Order-preserving unique Hahn-Banach extensions

Let $X$ be a real Banach lattice with a unit, let $Y \subseteq X$ be a closed subspace containing the unit. In this paper we study the order theoretic (also isometric) structure of $Y$ that it may inherit from $X$ under some additional conditions. One such condition is to assume that all continuous positive linear functionals in the unit sphere of $Y^\ast$ have unique positive norm preserving extensions in $X^\ast$. Our answers depend on the specific nature of the embedding of $Y$ in $X$. For a compact convex set $K$ with closed extreme boundary $\partial_e K$, for the restriction isometry of $A(K)$ (which is also order-preserving) into $C(\partial_e K)$, uniqueness of extensions of positive functionals leads to $K$ being a simplex and the restriction embedding being onto.

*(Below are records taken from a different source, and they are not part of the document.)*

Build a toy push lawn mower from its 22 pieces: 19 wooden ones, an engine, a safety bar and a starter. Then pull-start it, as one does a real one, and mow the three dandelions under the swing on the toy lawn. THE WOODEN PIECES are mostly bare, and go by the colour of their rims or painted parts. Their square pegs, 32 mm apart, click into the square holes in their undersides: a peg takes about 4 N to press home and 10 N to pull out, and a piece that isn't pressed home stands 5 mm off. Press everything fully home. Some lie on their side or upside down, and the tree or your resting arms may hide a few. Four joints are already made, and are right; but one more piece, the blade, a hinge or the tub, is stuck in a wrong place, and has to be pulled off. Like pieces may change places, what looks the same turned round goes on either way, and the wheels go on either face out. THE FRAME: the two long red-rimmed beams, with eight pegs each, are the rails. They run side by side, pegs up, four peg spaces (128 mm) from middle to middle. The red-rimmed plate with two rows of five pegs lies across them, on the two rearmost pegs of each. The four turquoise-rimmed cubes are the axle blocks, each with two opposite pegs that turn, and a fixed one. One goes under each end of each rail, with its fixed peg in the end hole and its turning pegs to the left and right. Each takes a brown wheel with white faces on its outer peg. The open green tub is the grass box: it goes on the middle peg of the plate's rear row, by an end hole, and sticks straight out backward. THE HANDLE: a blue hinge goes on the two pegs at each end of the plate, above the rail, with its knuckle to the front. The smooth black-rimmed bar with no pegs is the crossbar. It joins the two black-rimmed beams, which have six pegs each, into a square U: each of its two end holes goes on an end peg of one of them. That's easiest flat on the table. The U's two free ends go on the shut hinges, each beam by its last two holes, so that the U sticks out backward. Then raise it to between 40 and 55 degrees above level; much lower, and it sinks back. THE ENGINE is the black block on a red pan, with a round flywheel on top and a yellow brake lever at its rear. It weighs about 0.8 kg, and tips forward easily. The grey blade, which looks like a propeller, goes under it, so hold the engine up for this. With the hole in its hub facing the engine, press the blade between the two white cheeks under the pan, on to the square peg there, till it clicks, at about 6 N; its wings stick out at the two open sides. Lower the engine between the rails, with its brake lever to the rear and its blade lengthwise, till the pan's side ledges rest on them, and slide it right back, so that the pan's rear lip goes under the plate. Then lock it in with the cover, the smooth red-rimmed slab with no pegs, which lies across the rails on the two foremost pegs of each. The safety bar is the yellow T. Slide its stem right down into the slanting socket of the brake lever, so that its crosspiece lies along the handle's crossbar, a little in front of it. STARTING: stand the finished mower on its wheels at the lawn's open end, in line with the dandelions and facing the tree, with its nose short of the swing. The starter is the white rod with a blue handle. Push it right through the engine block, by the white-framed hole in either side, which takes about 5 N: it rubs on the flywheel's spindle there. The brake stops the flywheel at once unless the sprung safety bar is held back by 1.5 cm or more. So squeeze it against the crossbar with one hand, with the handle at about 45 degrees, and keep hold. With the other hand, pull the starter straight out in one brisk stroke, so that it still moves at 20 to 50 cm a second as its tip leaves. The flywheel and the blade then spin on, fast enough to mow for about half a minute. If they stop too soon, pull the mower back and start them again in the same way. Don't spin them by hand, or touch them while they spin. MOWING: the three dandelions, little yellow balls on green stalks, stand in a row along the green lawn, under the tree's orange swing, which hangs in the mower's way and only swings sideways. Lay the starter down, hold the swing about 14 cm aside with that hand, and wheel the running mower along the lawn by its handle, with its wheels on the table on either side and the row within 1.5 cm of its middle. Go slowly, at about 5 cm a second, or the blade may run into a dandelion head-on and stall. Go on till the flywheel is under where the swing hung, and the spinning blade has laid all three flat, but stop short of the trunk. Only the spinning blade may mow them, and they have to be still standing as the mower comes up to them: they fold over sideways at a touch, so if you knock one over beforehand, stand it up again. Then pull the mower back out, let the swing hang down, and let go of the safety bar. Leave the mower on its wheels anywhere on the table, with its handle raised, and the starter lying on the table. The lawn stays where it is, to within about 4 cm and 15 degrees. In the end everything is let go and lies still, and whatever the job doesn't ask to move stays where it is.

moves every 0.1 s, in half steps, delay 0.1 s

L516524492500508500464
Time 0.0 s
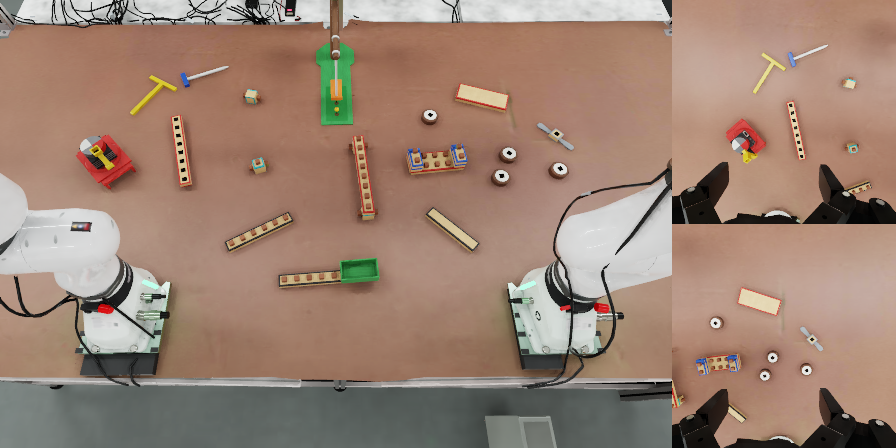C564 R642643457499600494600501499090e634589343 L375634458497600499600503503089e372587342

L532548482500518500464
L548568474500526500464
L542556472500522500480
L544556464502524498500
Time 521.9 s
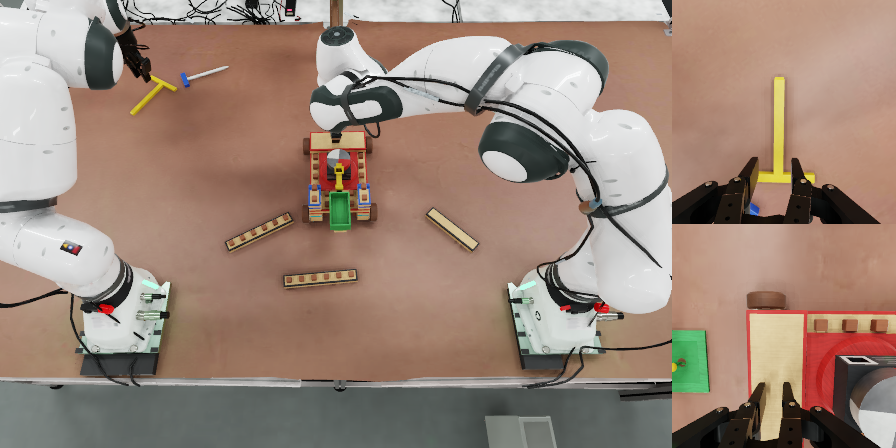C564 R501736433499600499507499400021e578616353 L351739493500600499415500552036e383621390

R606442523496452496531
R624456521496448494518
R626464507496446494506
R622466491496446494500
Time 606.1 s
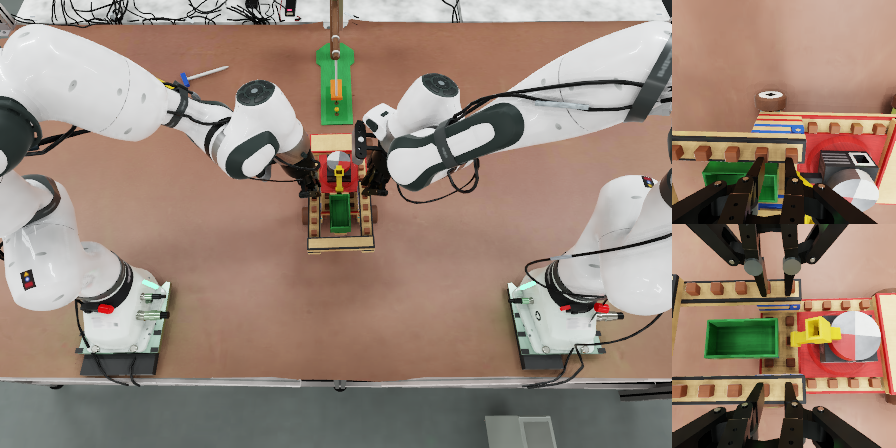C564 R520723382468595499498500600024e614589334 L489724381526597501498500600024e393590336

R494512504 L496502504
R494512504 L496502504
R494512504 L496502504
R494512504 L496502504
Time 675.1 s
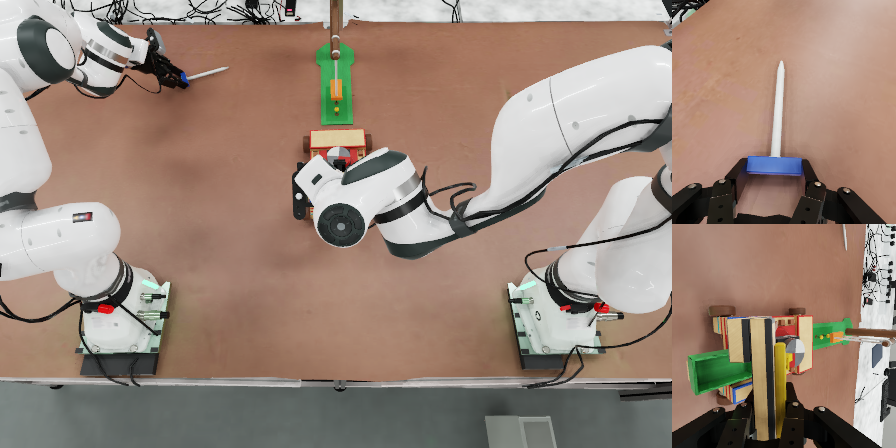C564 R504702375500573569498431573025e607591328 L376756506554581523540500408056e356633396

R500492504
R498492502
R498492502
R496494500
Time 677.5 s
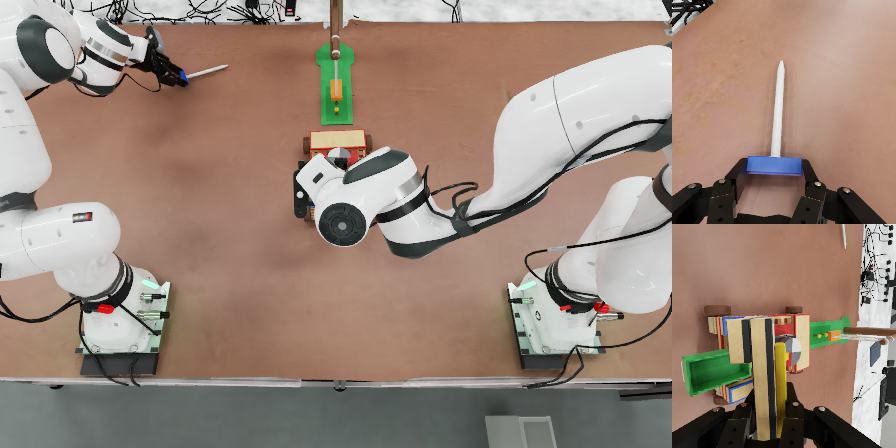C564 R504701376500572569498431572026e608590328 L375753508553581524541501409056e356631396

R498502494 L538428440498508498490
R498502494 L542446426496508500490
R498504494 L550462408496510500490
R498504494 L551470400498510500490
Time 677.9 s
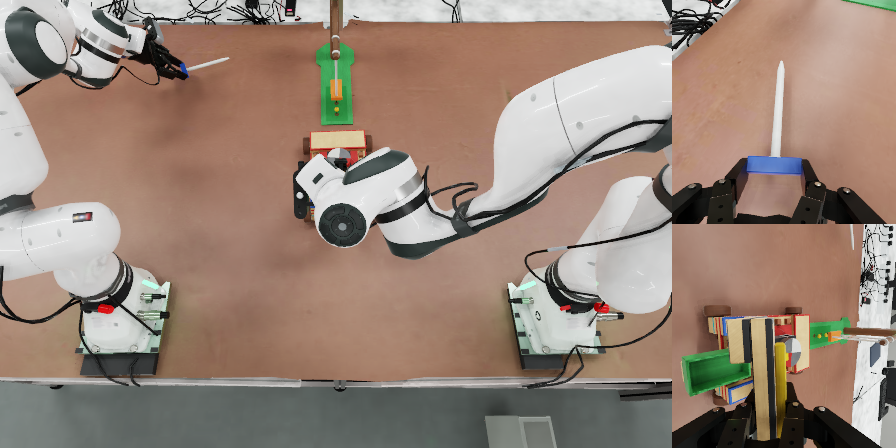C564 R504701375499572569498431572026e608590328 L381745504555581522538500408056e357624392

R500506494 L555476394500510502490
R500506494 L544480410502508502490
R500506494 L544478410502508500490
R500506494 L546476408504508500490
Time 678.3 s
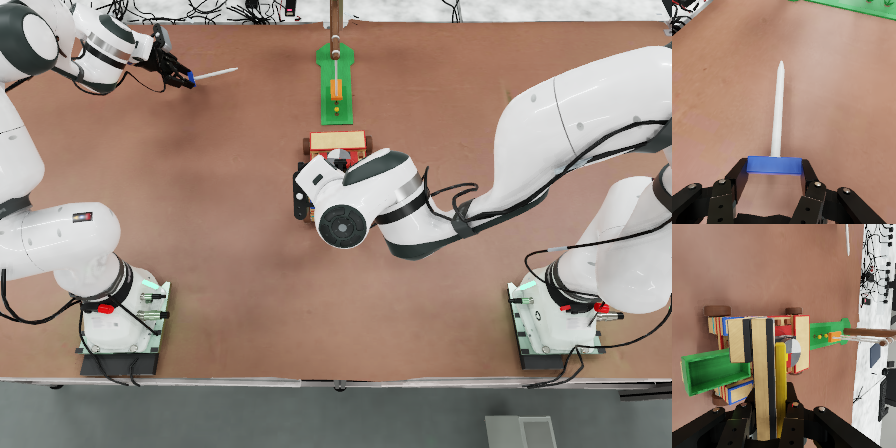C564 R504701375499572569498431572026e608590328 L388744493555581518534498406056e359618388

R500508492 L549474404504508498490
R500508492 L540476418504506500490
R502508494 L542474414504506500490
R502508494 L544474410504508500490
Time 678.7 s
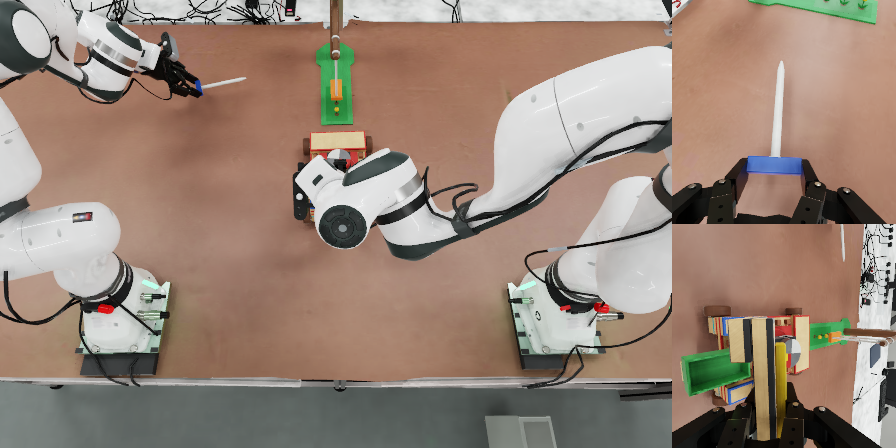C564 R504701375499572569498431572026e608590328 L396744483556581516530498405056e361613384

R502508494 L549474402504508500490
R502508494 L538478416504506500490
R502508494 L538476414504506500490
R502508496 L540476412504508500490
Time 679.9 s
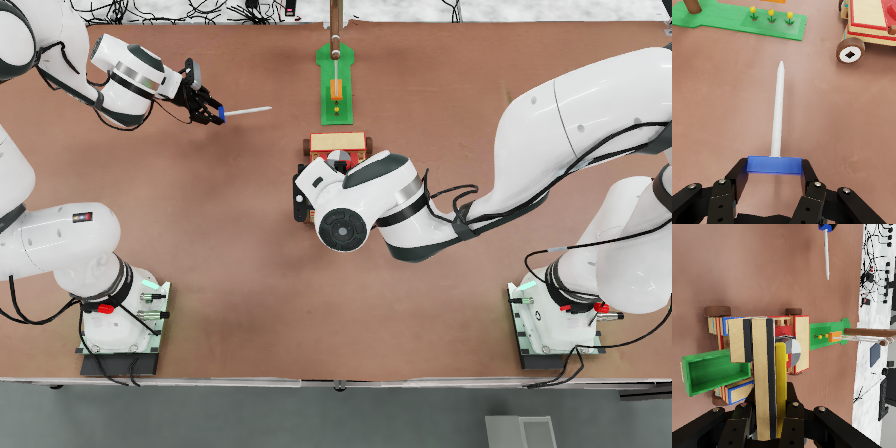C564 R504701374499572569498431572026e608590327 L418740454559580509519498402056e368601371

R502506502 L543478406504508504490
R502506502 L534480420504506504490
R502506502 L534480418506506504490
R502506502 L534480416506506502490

On the other hand, for a Choquet simplex $K$, under the canonical embedding in the bidual $A(K)^{\ast\ast}$ (which is an abstract $M$-space) uniqueness of extensions implies that $K$ is a finite dimensional simplex. This gives an order theoretic analogue of a result of Contreras, Pay$\acute{a}$ and Werner, proved in the context of unital $C^\ast$-algebras.